Выбрать главу

– Пошёл, вор! – грубо крикнули ему. – Нечего тут зыркать!

– А ну-ка, вставай! – повторил купец Никите. – Встать, говорю!

Но Никита, точно ополоумев от страха, продолжал сидеть, стуча зубами, держась посиневшими руками за ствол дерева – он обнимал это дерево, будто единственное на свете родное существо…

– Подождите, Бога ради, он ведь… – попытался вступиться Андрюс, чем ещё больше разозлил преследователей.

– Встать, пр-роклятый! – заорал купец и замахнулся кнутом.

Кнут со свистом рассёк воздух и обвился вокруг ссутуленных плеч Никиты – тот взвизгнул тоненько, как девчонка, ещё крепче вцепился скрюченными пальцами в кору дерева, пригнул голову…

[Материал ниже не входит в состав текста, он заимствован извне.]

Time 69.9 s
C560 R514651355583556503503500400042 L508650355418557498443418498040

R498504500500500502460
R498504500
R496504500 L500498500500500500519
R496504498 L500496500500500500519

Купец, вусмерть разъярённый, замахнулся снова… Андрюс сам не заметил, как ведьмин перстень оказался надет на палец; он вскинул руку, и даже успел подумать, как похоже – окраина города, дерево, только тогда были собаки и чёрный котёнок. Теперь же – купец со стражниками и Никита, который попался по глупости и потянул за собой его, Андрюса… А бросить его в беде всё равно нельзя, невозможно!

На этот раз он сделал всё, что мог, сосредоточился, все мысли свои направил на силу камня… Как же давно ему не доводилось управлять волшебным изумрудом! Андрюс ощущал одновременно восторг, ужас, торжество. Однако теперь он строго-настрого запретил камню убивать! Он не возьмёт больше ни одну жизнь задаром, будь то хоть человек, хоть животное.

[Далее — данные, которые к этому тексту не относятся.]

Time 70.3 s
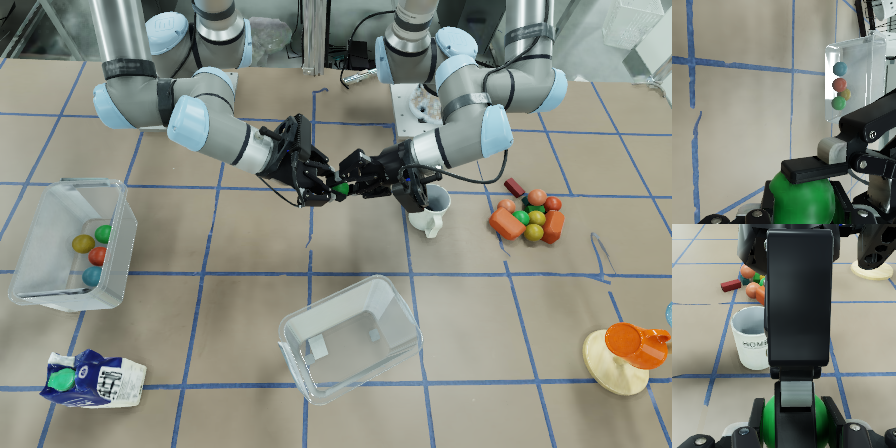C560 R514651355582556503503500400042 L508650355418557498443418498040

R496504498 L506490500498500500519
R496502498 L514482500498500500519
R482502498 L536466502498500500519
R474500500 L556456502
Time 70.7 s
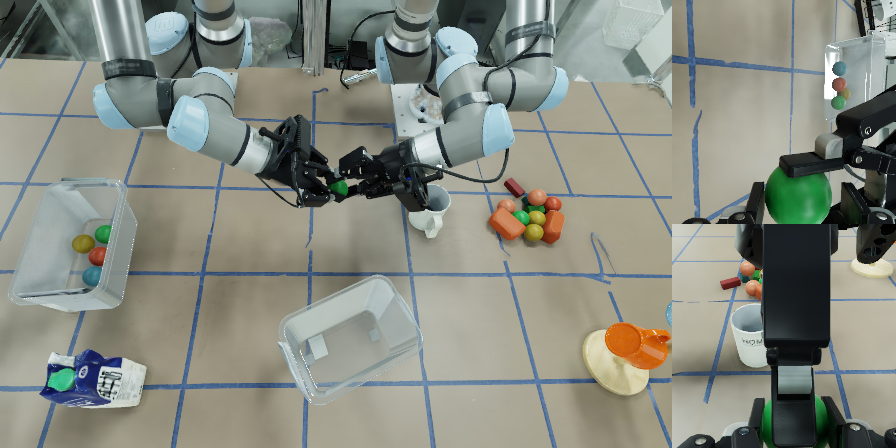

Шквал изумрудных искр выстрелил в разные стороны, рассыпался по снегу, одежде, лицам присутствующих… Купец слепо замахал руками, закрыл ладонями глаза; стражники попадали с испуга на зады, кто-то крестился, кто-то тихонько завыл, поминая Богородицу и Иисуса… Андрюс подхватил избитого, оцепеневшего от ужаса и боли Никиту, взвалил на плечо и кинулся бежать, благодаря Бога и родителей, что у него достаточно на это сил.

* * *

– Так ты что же, врал мне всё это время? – ровным голосом спросил он приятеля.

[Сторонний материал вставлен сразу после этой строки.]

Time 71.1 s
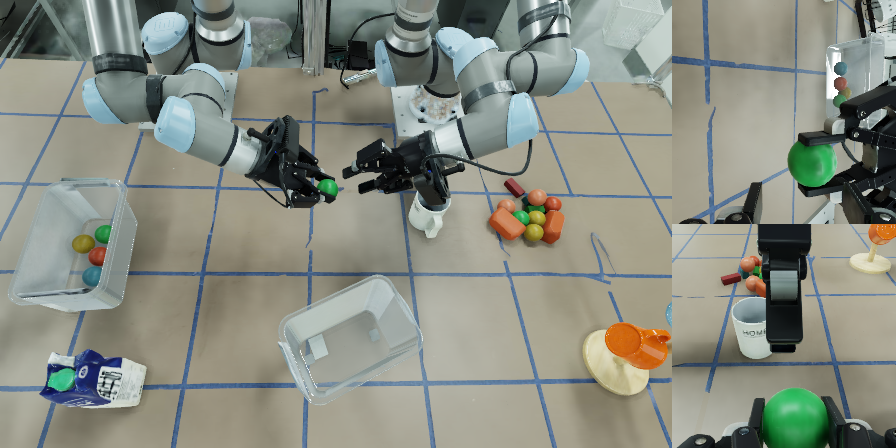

Никита лежал на собственной, неширокой опрятной постели; крятхя, он попытался отвернуться, но Андрюс удержал его.

– Нет, ты говори уж как есть, не опасайся. Дома мы одни, отец твой, слышно, уехал со двора, работница в баню отпросилась. Так чего тебе прятаться?

Никита наконец отважился встретиться с ним взглядом: щеки его и даже шею заливал багровый румянец.

– А ты сам погляди на себя – как тебе, такому, правду-то сказать? Ведь ни за что бы помогать не согласился, а мне помощник страх как нужен был. И ведь не обижал я тебя, Андрейка… А ты лучше расскажи, кто купца со стражниками спугнул?

– Об этом потом. Про отца, про мачеху тоже врал? Про мастерскую?

Никита нервно задвигался под пристальным взглядом светло-голубых глаз, сейчас казавшихся сделанными изо льда.

– Про то не врал, – невнятно пробурчал он. – Про отца да сударку его – всё правда, про мастерскую тоже. Только… я давно всё это узнал да подумал: не желаю жить как отец, в мастерской горбатиться, все годы молодые за верстаком стоять! Я гулять хочу, сладко есть да пить, веселиться – а там пусть хоть в каторгу!

– «В каторгу пусть!» – усмехнулся Андрюс. – Видел я, каков ты смельчак был перед купцом! Нет, Никитка, не по тебе это дело, бросай ты глупости свои, пойдём-ка лучше повинимся перед твоим отцом да растрату отработаем…

– А я не желаю! – дико закричал Никита. – Сказал, не хочу, сам иди, коли хочешь, отрабатывай! Праведник нашёлся!

Глаза его налились кровью, от бешенства он будто позабыл боль во всём теле после купцова кнута… Никита вскочил, откинув тулуп, которым Андрюс накрыл его.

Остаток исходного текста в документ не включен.